La sage-femme déposa le bébé dans les bras de sa mère. Saphira embrassa le crâne chaud de son fils. Colpaille sortit une liste de prénom mais sa Reine déclara :

-Il se nomme Rafael-Salim Auguste du Nouveau-Duché.

La pluie tombait sur Lebel, capitale mondialement connue du Monterre, pays d'accueil des réfugiés politiques par excellence, séparé de l'Allénie par le Romaland seulement. La ville, au centre du pays, était réputée pour sa culture et ses monuments impressionnants, quant au pays il était l'un des seuls à pratiquer une vraie démocratie républicaine comme aimaient le désigner les Montois, si fiers de leur pays. Les gouttes de pluies foutaient les vitres de la résidence où vivait Saphira depuis la chute de Diavie. Elle enfouit le petit Rafael dans une couverture et ne cessait de lui baiser le crâne où apparaissait déjà quelques cheveux bruns et fins. L'enfant ouvrit les yeux, Saphira eut un sursaut de surprise. Ces yeux ! Elle les connaissait si bien ! Ceux de Salim, exactement ceux de Salim, ceux qui se contrôlaient si bien, ceux qui communiquaient chaque sensation ressentie. Ses yeux qui avaient su aimer Saphira durant des années. Saphira ne put que s'en réjouir. Elle embrassa encore et encore le nouveau-né. Elle aura sa vengeance, ne cessait-elle de penser, ce n'était qu'une question de détermination, de temps. Avec cet enfant, elle récupérait son trône, son amour, et tout ce qui lui était cher. Bientôt son rôle de Reine prit le pas sur son bonheur naissant. Elle avait certes, gagné un enfant, mais aussi perdu son pays :

-Colpaille, annoncez au monde la naissance de mon héritier, et réclamer le trône du Nouveau-Duché, nous allons nous battre !

-Vous avez raison. Je vais écrire à la presse. Dès demain, le Prince Rafael sera connu dans le monde.

Colpaille se retira et alla accomplir ce à quoi il était destiné.

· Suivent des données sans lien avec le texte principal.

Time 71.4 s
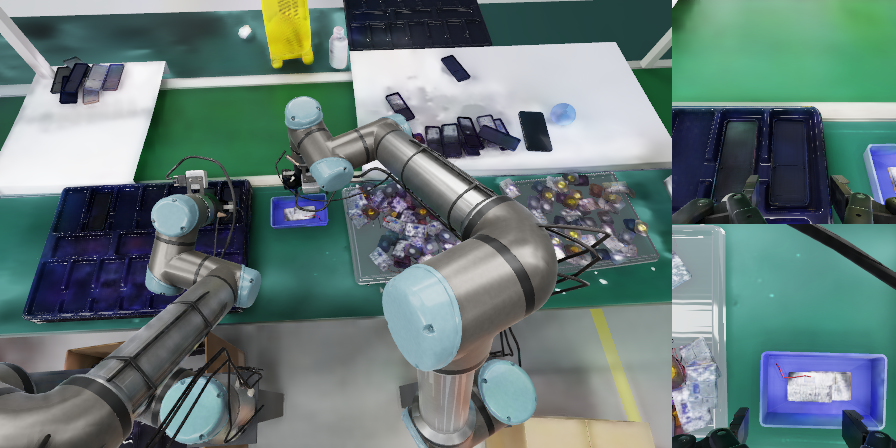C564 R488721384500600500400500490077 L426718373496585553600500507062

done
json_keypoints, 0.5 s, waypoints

La nouvelle ébranla toutes les royautés et empires du monde, surtout celui d'Allénie. Salim avait un fils et Elizabeth n'arrivait pas à digérer l'information et surtout à la cacher. Cet enfant, ce « démon » ou « monstre » était une véritable catastrophe. Depuis la révolution, c'était l'une des pires crises que traversaient les Moscov, la mort de Vladimir, la mort d'Aryna, la détresse de Cyril et Olga l'impopularité d'Elizabeth et l'enfant illégitime de son mari. Que pouvait-il arriver de pire ? Rien, pensa l'Impératrice seule dans son immense bureau du palais Semaine. Devant tous ses dossiers à lire et signer, elle se demandait si son rôle n'était pas de régler tous ses problèmes plus que de donner son accord à quelconque loi nouvelle. Elle voulait remettre de l'ordre dans le pays, montrer sa toute-puissance profondément ébranler par la mort de Vladimir, plus qu'un homme, un symbole. Brusquement elle se leva de sa chaise, traversa la pièce et ouvrit la porte :

-Vous ! Allez me chercher le Ministre de l'Intérieur ! Au plus vite !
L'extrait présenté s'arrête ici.